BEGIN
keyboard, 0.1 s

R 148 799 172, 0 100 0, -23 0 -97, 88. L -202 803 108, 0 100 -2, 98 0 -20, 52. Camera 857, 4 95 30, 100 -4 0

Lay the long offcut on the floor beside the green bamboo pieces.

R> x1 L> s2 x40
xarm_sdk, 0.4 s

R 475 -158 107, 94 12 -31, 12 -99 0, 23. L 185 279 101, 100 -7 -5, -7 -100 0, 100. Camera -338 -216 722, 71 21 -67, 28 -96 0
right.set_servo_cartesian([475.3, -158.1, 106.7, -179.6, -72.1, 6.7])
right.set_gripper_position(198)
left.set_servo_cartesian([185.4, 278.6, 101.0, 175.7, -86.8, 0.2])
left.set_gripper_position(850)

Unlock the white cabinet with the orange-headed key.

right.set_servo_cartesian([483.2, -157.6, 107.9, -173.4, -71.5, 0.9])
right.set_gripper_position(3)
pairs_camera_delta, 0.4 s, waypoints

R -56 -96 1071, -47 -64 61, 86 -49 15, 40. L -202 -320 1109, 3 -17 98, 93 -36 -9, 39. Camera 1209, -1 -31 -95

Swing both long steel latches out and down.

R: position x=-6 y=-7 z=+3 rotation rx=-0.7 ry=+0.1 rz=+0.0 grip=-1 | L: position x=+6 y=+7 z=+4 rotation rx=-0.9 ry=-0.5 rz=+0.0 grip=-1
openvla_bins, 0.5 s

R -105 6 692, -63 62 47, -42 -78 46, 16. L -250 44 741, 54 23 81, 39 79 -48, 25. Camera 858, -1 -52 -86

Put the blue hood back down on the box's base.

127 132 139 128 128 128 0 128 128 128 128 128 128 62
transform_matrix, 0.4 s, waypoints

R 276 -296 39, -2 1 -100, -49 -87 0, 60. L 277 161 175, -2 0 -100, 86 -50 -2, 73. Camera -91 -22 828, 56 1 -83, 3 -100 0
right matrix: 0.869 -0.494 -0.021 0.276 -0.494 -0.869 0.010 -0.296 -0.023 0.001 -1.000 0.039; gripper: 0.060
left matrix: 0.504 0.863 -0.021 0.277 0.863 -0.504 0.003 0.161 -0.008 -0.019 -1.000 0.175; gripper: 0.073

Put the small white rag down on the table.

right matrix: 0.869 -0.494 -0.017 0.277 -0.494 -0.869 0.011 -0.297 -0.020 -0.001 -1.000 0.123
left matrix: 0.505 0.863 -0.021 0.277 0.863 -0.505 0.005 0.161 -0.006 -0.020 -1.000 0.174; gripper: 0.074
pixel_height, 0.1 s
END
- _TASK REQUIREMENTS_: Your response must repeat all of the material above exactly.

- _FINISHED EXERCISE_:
keyboard, 0.1 s

R 148 799 172, 0 100 0, -23 0 -97, 88. L -202 803 108, 0 100 -2, 98 0 -20, 52. Camera 857, 4 95 30, 100 -4 0

Lay the long offcut on the floor beside the green bamboo pieces.

R> x1 L> s2 x40
xarm_sdk, 0.4 s

R 475 -158 107, 94 12 -31, 12 -99 0, 23. L 185 279 101, 100 -7 -5, -7 -100 0, 100. Camera -338 -216 722, 71 21 -67, 28 -96 0
right.set_servo_cartesian([475.3, -158.1, 106.7, -179.6, -72.1, 6.7])
right.set_gripper_position(198)
left.set_servo_cartesian([185.4, 278.6, 101.0, 175.7, -86.8, 0.2])
left.set_gripper_position(850)

Unlock the white cabinet with the orange-headed key.

right.set_servo_cartesian([483.2, -157.6, 107.9, -173.4, -71.5, 0.9])
right.set_gripper_position(3)
pairs_camera_delta, 0.4 s, waypoints

R -56 -96 1071, -47 -64 61, 86 -49 15, 40. L -202 -320 1109, 3 -17 98, 93 -36 -9, 39. Camera 1209, -1 -31 -95

Swing both long steel latches out and down.

R: position x=-6 y=-7 z=+3 rotation rx=-0.7 ry=+0.1 rz=+0.0 grip=-1 | L: position x=+6 y=+7 z=+4 rotation rx=-0.9 ry=-0.5 rz=+0.0 grip=-1
openvla_bins, 0.5 s

R -105 6 692, -63 62 47, -42 -78 46, 16. L -250 44 741, 54 23 81, 39 79 -48, 25. Camera 858, -1 -52 -86

Put the blue hood back down on the box's base.

127 132 139 128 128 128 0 128 128 128 128 128 128 62
transform_matrix, 0.4 s, waypoints

R 276 -296 39, -2 1 -100, -49 -87 0, 60. L 277 161 175, -2 0 -100, 86 -50 -2, 73. Camera -91 -22 828, 56 1 -83, 3 -100 0
right matrix: 0.869 -0.494 -0.021 0.276 -0.494 -0.869 0.010 -0.296 -0.023 0.001 -1.000 0.039; gripper: 0.060
left matrix: 0.504 0.863 -0.021 0.277 0.863 -0.504 0.003 0.161 -0.008 -0.019 -1.000 0.175; gripper: 0.073

Put the small white rag down on the table.

right matrix: 0.869 -0.494 -0.017 0.277 -0.494 -0.869 0.011 -0.297 -0.020 -0.001 -1.000 0.123
left matrix: 0.505 0.863 -0.021 0.277 0.863 -0.505 0.005 0.161 -0.006 -0.020 -1.000 0.174; gripper: 0.074
pixel_height, 0.1 s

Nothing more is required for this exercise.